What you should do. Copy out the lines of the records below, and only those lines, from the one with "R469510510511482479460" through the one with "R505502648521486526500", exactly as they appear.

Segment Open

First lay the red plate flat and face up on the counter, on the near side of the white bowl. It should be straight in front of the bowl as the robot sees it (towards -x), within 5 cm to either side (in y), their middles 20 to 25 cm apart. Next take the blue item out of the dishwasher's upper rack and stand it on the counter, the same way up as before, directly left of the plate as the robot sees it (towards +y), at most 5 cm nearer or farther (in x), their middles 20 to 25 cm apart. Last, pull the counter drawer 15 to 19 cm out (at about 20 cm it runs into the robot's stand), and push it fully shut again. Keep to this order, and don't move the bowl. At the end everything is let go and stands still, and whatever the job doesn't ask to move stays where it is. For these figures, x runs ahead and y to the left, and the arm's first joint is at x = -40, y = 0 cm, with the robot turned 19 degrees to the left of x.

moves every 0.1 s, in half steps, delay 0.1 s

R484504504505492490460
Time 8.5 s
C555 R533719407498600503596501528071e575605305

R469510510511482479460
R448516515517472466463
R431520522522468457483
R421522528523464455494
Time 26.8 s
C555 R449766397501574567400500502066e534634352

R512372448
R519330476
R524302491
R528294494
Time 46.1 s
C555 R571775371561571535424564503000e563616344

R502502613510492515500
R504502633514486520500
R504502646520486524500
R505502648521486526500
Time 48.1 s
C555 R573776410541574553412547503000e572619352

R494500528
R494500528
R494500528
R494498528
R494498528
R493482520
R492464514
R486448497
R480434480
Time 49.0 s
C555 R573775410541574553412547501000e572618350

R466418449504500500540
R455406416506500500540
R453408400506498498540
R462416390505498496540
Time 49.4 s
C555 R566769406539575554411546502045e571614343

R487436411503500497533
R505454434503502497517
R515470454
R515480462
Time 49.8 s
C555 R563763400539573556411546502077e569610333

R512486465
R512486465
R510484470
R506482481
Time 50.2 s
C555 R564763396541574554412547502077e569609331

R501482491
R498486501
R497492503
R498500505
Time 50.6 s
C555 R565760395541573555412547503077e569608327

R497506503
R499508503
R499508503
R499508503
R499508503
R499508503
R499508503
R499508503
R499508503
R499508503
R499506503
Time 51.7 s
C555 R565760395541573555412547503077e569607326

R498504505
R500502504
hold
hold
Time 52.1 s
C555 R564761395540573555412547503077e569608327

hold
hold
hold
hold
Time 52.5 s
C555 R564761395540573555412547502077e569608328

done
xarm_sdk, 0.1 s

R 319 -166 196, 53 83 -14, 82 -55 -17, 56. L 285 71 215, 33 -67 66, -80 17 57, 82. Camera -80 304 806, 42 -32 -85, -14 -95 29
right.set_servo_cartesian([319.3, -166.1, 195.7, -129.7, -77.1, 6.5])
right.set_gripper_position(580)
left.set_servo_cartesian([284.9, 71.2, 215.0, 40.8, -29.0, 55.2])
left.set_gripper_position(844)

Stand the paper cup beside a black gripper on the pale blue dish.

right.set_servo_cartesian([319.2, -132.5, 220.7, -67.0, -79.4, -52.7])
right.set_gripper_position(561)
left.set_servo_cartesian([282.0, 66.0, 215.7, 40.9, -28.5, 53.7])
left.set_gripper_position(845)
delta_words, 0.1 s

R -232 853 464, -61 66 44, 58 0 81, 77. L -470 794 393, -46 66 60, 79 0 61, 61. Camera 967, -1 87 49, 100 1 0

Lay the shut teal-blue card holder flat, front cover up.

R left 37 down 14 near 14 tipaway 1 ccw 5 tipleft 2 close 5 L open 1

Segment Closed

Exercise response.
R469510510511482479460
R448516515517472466463
R431520522522468457483
R421522528523464455494
Time 26.8 s
C555 R449766397501574567400500502066e534634352

R512372448
R519330476
R524302491
R528294494
Time 46.1 s
C555 R571775371561571535424564503000e563616344

R502502613510492515500
R504502633514486520500
R504502646520486524500
R505502648521486526500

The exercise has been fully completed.